The **Process Mining Solution** is delivered as a plug-and-play **Dataiku Application**, enabling users to quickly spin up configured instances for process analysis. Each instance is a self-contained Dataiku project built from a shared project template (`SOL_PROCESS_MINING`).

We recommend **creating one instance per process or subprocess** you want to mine.

# Access the Application

From the **Dataiku homepage**, under the **Applications** section (not Projects), click on **Process Mining**.

Here you’ll see:

- A list of all previously created instances
- A button to **Start using the application** to create a new one

![App instances.png](jtrT9KqWWom1)

Creating a new instance will:

- Duplicate the source project (`SOL_PROCESS_MINING`)
- Open the instance in a dedicated **configuration interface** (instead of the usual project view)

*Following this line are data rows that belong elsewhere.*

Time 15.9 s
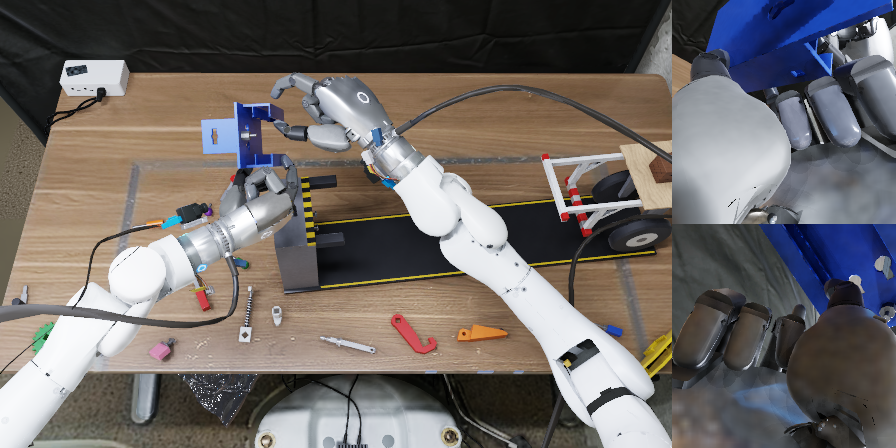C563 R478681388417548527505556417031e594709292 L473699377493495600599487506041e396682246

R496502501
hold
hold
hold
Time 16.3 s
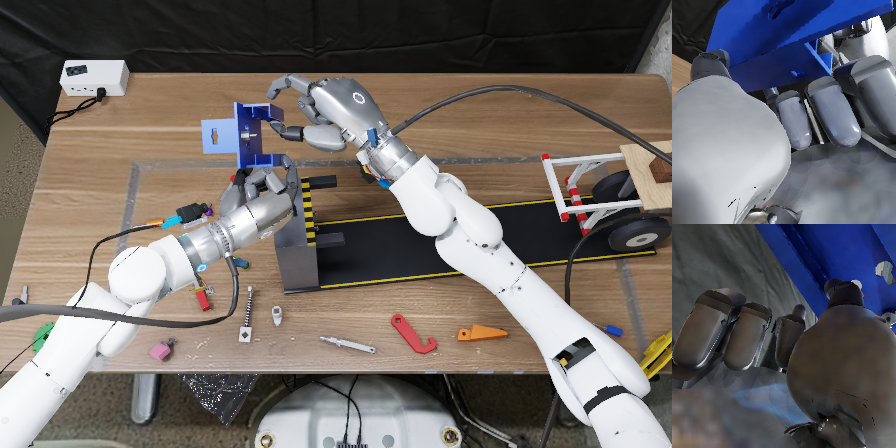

![Dataiku App.png](JPFZAkfLOz1J)

The configuration interface guides you through three key steps:

- [Configure the Input Dataset](#configure-the-input-dataset-1)
- [Map Columns](#map-columns-1)
- [Build the Instance](#build-the-instance-1)

You can always access the full project (Flow, datasets, dashboards, etc.) by clicking **Switch to project view**.

# Configure the Input Dataset

Upload or connect your **prepared process data** (see [Data Model](article:12) for requirements).

## Option 1: File Upload

- Uses the `filesystem_managed` connection by default
- A drag-and-drop widget allows you to upload CSV files
- A sample file (`workflow.csv`) containing loan application data is included

> ⚠️ If your instance doesn’t support `filesystem_managed`, the source project must be reconfigured to use an authorized connection.

After your file(s) appear, click **Configure**.

## Option 2: Database Connection

If you're working from a SQL backend like PostgreSQL or Snowflake:

- Choose the connection from the list
- Click **Configure**
- Click on `workflow_parsed` to open dataset settings
- Point it to your table containing the prepared process data

For non-SQL backends (e.g. HDFS), manual setup is required:

1. Go to **Project > Datasets**

   - Delete the `workflow` dataset (this also removes the sync recipe)

2. Select all datasets → click **Change connection**

   - Choose your desired connection
   - Confirm and drop existing data
   - Leave "reuse connection settings" **unticked**

3. A warning like _“Dataset available_processes has no predecessor...”_ may appear. This is expected.
4. Go to **Flow > View > Recipes engine**

   - Ensure all recipes use the appropriate engine for your connection

# Map Columns

See [Data Model](article:12) for more information on expected columns.

# Build the Instance

Once column mapping is done, click **Build** to generate the datasets and dashboards that power the solution.

As a next step:

- Open the **Data Quality** dashboard to validate that your data was interpreted correctly.
- Proceed to explore your process in the **Process Mining dashboard**.